Magdalena Ogórek znokautowała korespondencyjnie Magdalenę Środę. „Feministki gardzą kobietami poza własnym kółkiem wzajemnej adoracji” – powiedziała Ogórek.

Reakcja Magdaleny Ogórek dotyczyła słów Środy, których ta ostatnia użyła na facebooku. Środa napisała:
„Wysłuchałam dziś tego, co mówiono na Krakowskim Przedmieściu. Jestem wstrząśnięta. Kaczyński wziął jakąś kobietę - kukłę (sam nie miał odwagi), która mówiła, że na 13 grudnia do antyrządowych manifestacji wzywają ubecy i dawne służby. (…)Bycie "gnidą pełna gębą" wymaga odwagi. "Pół-gnidy" cedują zadania na innych. Kaczyński jest tylko "pół", bo wie, że "gnidy pełną gębą" zawsze się znajdą i dlatego - uważa - zawsze lepiej schować się za ich plecami”.

Jak widać, Środa wreszcie powiedziała naprawdę co sądzi o kobietach, o których prawa rzekomo „walczy”.

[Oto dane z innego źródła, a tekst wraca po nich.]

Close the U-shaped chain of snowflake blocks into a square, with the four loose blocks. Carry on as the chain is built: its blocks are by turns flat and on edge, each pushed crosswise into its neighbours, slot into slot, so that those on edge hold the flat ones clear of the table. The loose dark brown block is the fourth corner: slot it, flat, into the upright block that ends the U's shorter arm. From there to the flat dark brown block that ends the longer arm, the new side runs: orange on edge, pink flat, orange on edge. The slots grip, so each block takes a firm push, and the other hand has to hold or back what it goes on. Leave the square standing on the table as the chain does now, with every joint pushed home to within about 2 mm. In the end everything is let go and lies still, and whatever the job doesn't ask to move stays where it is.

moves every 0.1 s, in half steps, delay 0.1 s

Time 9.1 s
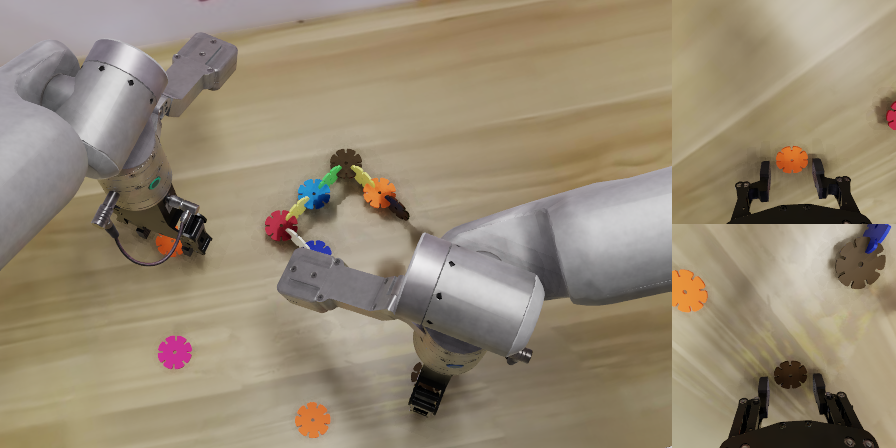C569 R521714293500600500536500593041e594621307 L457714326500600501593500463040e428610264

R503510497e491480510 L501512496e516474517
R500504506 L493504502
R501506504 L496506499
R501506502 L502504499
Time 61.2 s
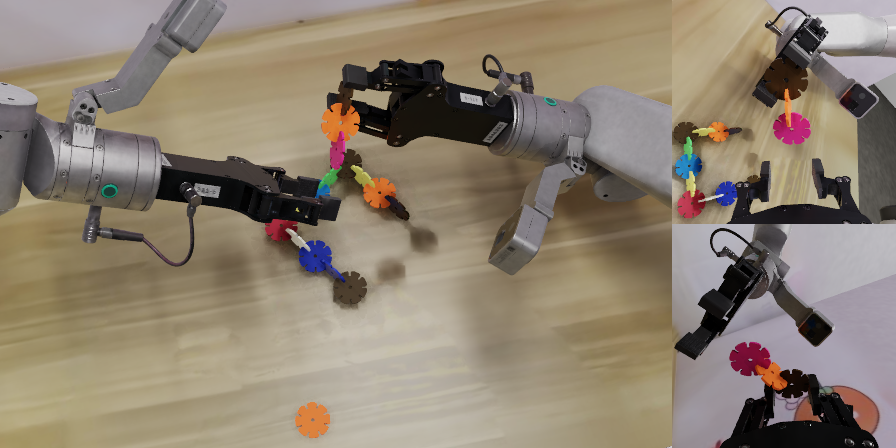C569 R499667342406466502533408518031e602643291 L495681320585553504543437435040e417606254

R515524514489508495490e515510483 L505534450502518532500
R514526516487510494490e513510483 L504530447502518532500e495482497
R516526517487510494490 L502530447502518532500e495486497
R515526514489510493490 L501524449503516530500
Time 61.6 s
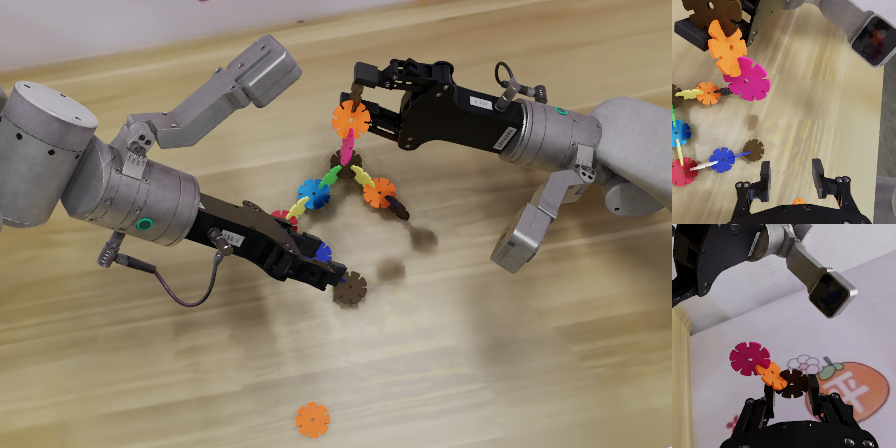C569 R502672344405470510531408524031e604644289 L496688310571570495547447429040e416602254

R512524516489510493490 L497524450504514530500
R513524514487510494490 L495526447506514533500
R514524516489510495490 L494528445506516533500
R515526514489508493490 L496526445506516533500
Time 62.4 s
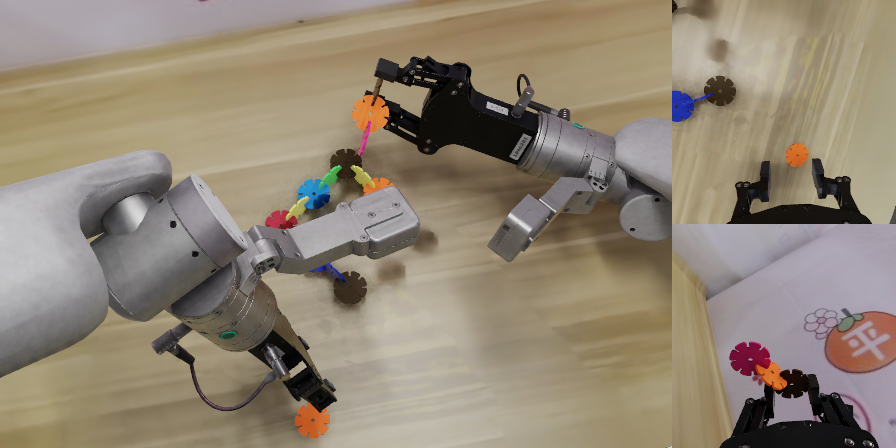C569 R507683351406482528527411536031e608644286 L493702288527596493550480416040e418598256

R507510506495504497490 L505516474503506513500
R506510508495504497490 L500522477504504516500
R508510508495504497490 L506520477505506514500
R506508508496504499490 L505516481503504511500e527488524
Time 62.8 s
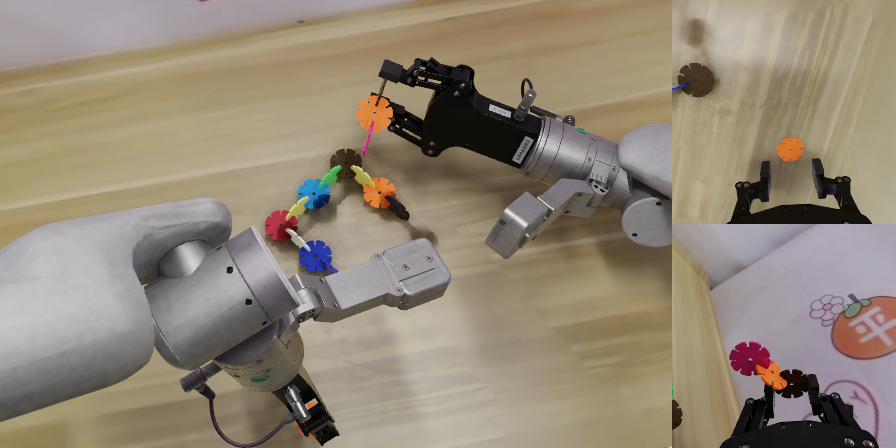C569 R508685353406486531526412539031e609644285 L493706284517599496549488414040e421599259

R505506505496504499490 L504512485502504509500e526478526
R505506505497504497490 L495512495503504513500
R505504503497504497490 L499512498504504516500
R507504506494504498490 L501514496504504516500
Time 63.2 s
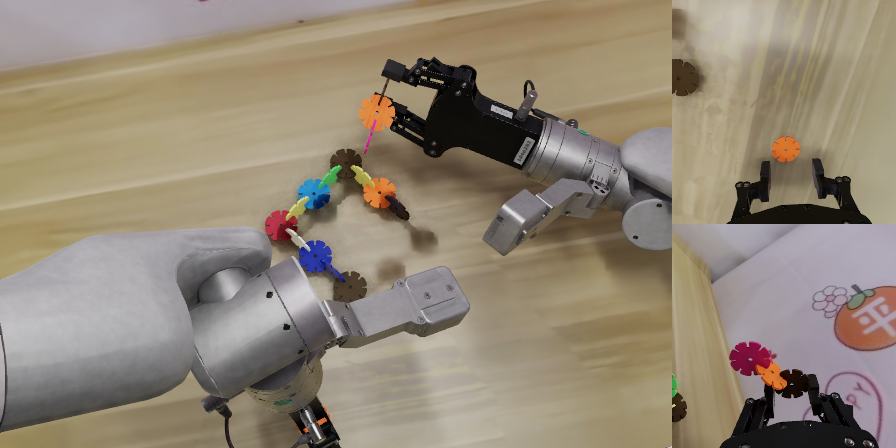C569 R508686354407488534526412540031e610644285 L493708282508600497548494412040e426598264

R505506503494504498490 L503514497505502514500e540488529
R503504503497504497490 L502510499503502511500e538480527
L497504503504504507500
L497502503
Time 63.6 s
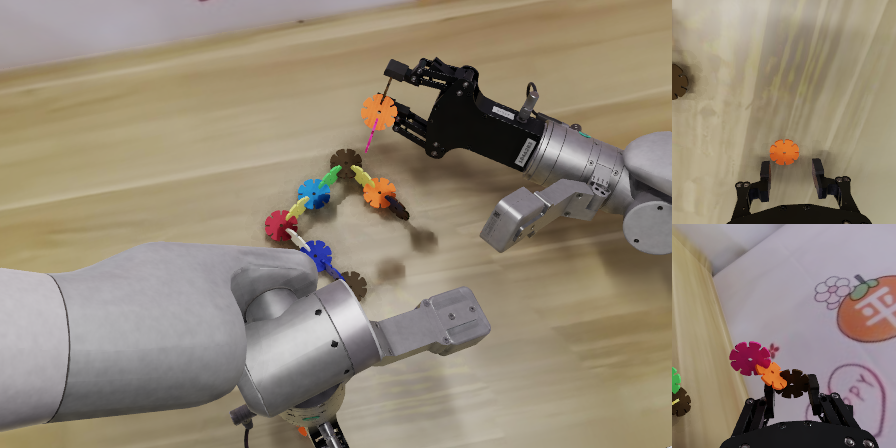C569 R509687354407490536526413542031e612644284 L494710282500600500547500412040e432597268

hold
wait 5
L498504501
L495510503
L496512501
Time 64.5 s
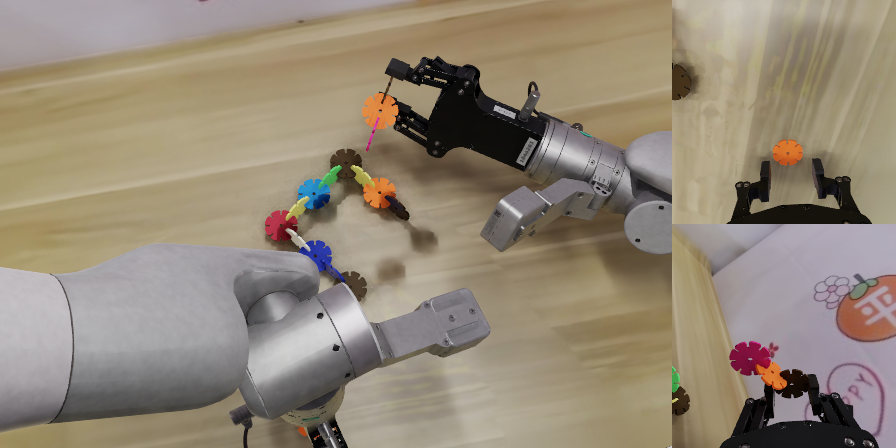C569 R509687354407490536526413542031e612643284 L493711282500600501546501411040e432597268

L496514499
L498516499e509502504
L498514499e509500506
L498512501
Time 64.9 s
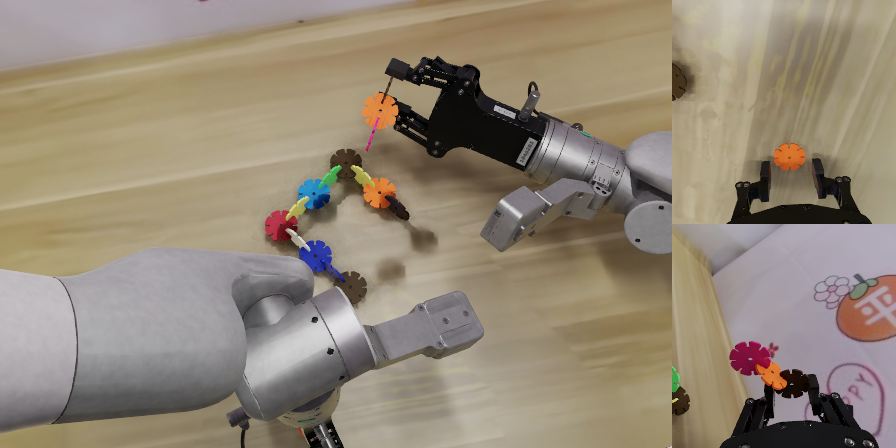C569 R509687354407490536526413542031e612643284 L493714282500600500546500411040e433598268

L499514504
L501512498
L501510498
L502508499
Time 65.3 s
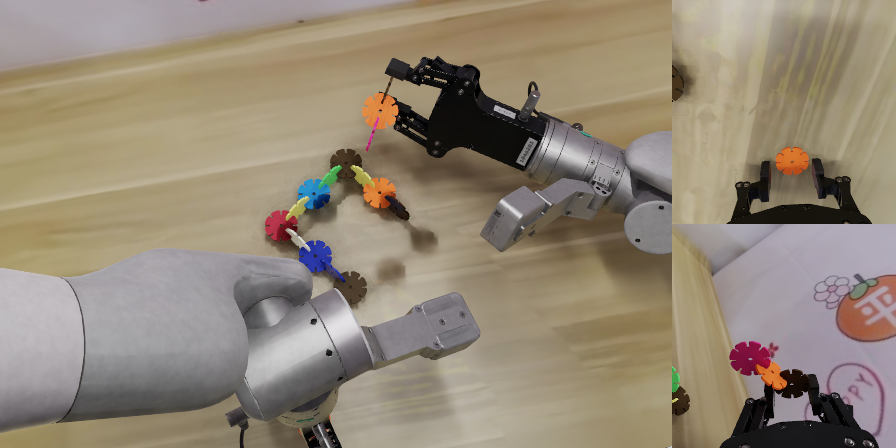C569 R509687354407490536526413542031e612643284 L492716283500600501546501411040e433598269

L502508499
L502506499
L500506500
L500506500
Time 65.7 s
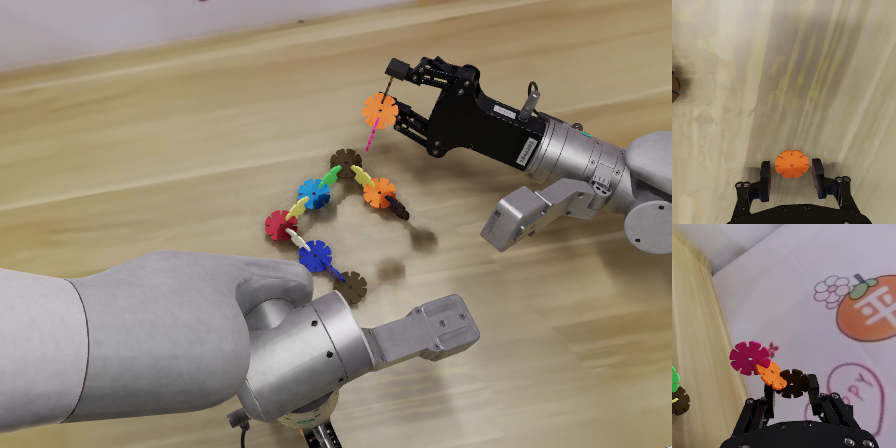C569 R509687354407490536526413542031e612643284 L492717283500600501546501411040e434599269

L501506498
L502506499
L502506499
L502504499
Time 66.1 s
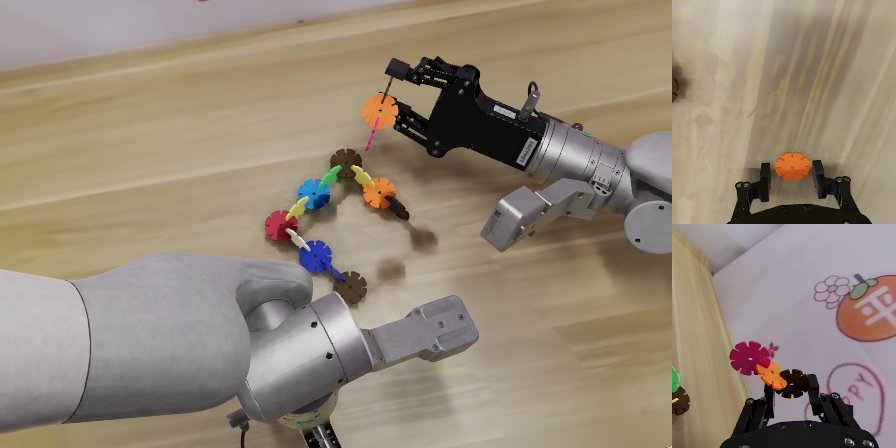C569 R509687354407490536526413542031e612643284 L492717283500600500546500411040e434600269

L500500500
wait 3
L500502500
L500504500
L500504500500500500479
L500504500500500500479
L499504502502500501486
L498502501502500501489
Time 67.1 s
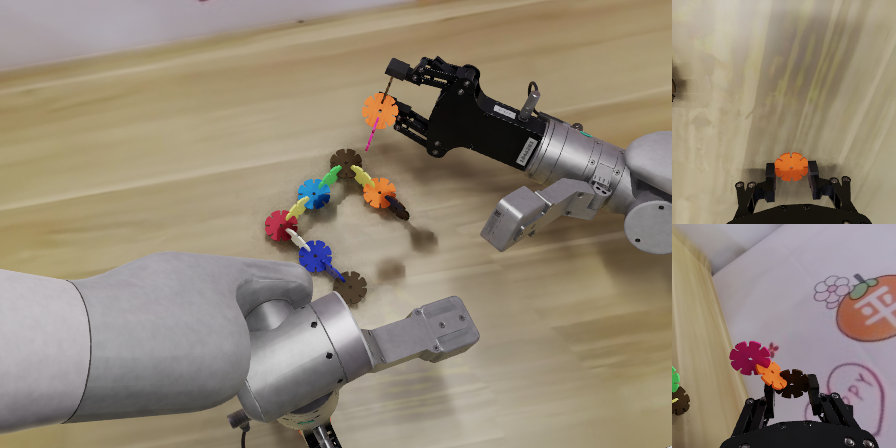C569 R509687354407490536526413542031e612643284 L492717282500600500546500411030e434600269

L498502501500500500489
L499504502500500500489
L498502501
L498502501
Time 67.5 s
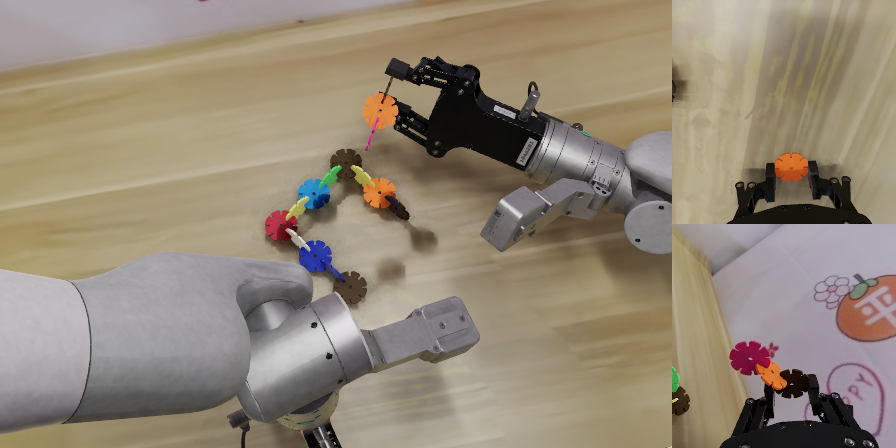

„Gnidy pełną gębą” i „kukły” to przymiotniki jakie w ustach „obrończyni praw kobiet” brzmią obrzydliwie i kuriozalnie jednocześnie. Magdalena Ogórek ripostowała na ten pełen nienawiści tekst:

„M. Środa w końcu szczerze o innej kobiecie: „gnida”, „kukła”. Siostry „feministki” gardzą kobietami poza własnym kółkiem wzajemnej adoracji”.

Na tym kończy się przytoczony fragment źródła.